Polygon Area Metric for classification results using: (a) the selected features, (b) using all features, and (c) unselected features.
Conclusion
The imperative nature of bearing fault diagnosis highlights the demand for innovative methodologies, especially in addressing non-stationary conditions. This study introduces a robust multi-stage classification process meticulously designed for identifying combined faults in dynamic, time-varying scenarios, it represents a novel approach to addressing the complexities of bearing fault diagnosis, particularly under variable speed conditions. By breaking down the diagnostic process into stages, we effectively navigate the challenges associated with combined faults and variable operating speeds, providing a more robust and accurate diagnostic solution. We commence our method by decomposing vibration signatures from the “Bearing vibration data collected under time-varying rotational speed conditions” database containing five bearing health states, including a combined fault case to demonstrate the practical applicability of our approach in real-world industrial settings. This validation underscores the effectiveness of our method in addressing the challenges of speed variability and combined fault recognition, which are commonly encountered in machinery operations. We utilize for the signal processing the Empirical Wavelet Transform (EWT) to extract AM-FM modes and derive parameters spanning both time and frequency domains. In the subsequent phase, we employ the Expectation-Maximization Gaussian Mixture Model (EM-GMM) clustering method to select features adept at accurately discerning the precise number of fault classes. Subsequently, we trained classification models for each level utilizing the random forest classifier on the selected features for each stage. A meticulous evaluation employing the Polygon Area Metric (PAM) with six distinct parameters underscores the efficacy of our proposed procedure in adeptly detecting combined defects, even under challenging conditions.

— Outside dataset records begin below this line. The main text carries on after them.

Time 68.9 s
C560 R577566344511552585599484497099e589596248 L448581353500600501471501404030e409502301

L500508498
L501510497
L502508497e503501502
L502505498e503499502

The observed performance increase is due to inheriting several factors in the proposed method. Firstly, we opted for a stage classification approach instead of employing a single classifier for the entire task by utilizing three distinct trained random forest models, each dedicated to a specific stage of the diagnostic process. This division of labor allowed for more focused and specialized processing at each stage, leading to improved performance in fault diagnosis. Furthermore, the selection of features played a crucial role in enhancing the effectiveness of the proposed method. We employed an unsupervised feature selection algorithm to ensure the inclusion of discriminative and informative features. This approach allowed us to identify and prioritize the most relevant features from the input dataset without relying on labeled training data. By focusing on the extraction of robust and representative features, we were able to streamline the diagnostic process and enhance the discriminative power of the classifier ensemble.
Footnotes
Handling Editor: Aarthy Esakkiappan
Declaration of conflicting interests
The author(s) declared no potential conflicts of interest with respect to the research, authorship, and/or publication of this article.
Funding
The author(s) received no financial support for the research, authorship, and/or publication of this article.